More than 75,000 digital subscribers have canceled their reconciliations in The Washington Post after a notice from its owner, Jeff Bezos, that the letter opinion section would be rebuilt to approximate the libertarian ideals seeking “personal freedoms” and “free markets”, according to a report.
The decision, which Bezos announced on Wednesday, caused immediate unrest within the organization, including the resignation of the opinion editor David Shipley, who had unsuccessfully tried to remove Bezos from the change.
A previous mass exodus of subscribers began in late October when Bezos reportedly blocked a planned approval of democratic President Kamala Harris.
Between this decision and the election day, over 300,000 subscribers terminated links to the post, reaching more than 12% of his digital subscribers.
Despite an aggressive impetus to attract new subscribers – adding 400,000 with deducted tariffs – the newspaper has still suffered a “net loss of several hundred thousand”, paying subscribers, reported NPR.
Many inside the news room believe that without Bezo’s interventions, the basis of the paper subscribers would have remained significantly higher, according to national public radio, which first reported the last round of cancellations.
Shipley did not respond to requests for comment. A Washington Post spokesman refused to comment.
Bezo’s movement to fix the opinion section was the subject of a column by the Washington Post Media critic Erik Wemple, but the part was killed by editors, according to a report.
Fallout stretched beyond the news room, as the long figures associated with the post expressed their disapproval.
Associate editor David Maraniss and former executive editor Marty Baron expressed concern, with Baron describing the action as “Craven”.
In an interview with Zeteo News, Baron, who had previously praised Bezos in his 2023 memory, suggested that the billionaire was “essentially scared” of President Trump.
The number of reconciliation cancellations, first reported by the NPR, was provided by a source that demanded anonymity due to concerns about professional consequences.
The Washington Post company, citing its status as a private business, refused to comment on figures or criticisms.
Bezos told employees in a memorandum that he supported a shift to support of “personal freedoms and free markets”.
“We will cover other topics, of course,” Bezos wrote in a message to the staff, which he publicly shared on X, the social media platform owned by Elon Musk.
“But the views that oppose those pillars will be left to be published by others.”
He argued that in the digital era, newspapers no longer need to offer a “broad -based thought section that [seeks] to cover all views. “
Inside the news room, the concerns have escalated over possible editorial intervention.
Executive editor Matt Murray tried to secure the staff, stating that he had not received any indication that Bezos intended to change the news coverage. He repeated this position in a memorandum for employees, encouraging them to continue to report “without fear or favor”, according to NPR.
Bezos defended his editorial decisions, in particular the refusal of Harris’s approval, claiming he was seeking to strengthen the newspaper’s credibility between the general public.
“Most people believe the media is biased,” he wrote in an OP-ED.
“Whoever does not see this is paying little attention to reality, and those who fight reality are lost.”
However, he also admitted that his business interests create complexes, as Amazon and Blue Origin have broad contracts with the federal government.

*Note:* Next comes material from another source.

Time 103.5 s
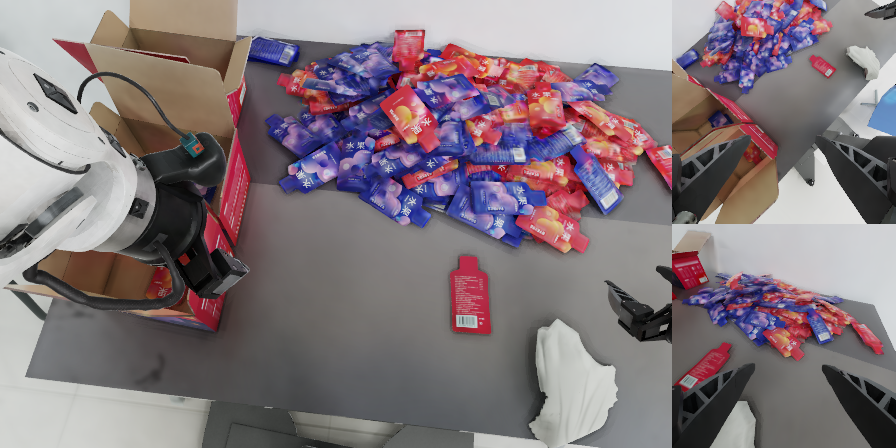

Given the Trump administration’s focus on reshaping government and private industry, concerns about conflicts of interest have emerged.
“You can see my wealth and business interests as an attack against intimidation, or you can see them as a network of interests in opposition. Only my principles can give balance from one to another,” Bezos wrote in October.
Since then, he has donated $ 1 million to Trump’s inauguration fund and has participated in the president’s oath along with other technology executives. Trump later discovered that he had dinner with Bezos on Wednesday night.
The developing relationship between Bezos and Trump has unstable mail workers, with some choosing to express their opposition publicly.
In January, Shipley rejected a political cartoon from Pulitzer pricing Ann Telnaes, who described Bezos and other technology moguls that capture for Trump.
Telnaes then resigned. The controversy about Telnaes’s departure aroused another wave of reconciliation cancellations, reportedly exceeding normal levels.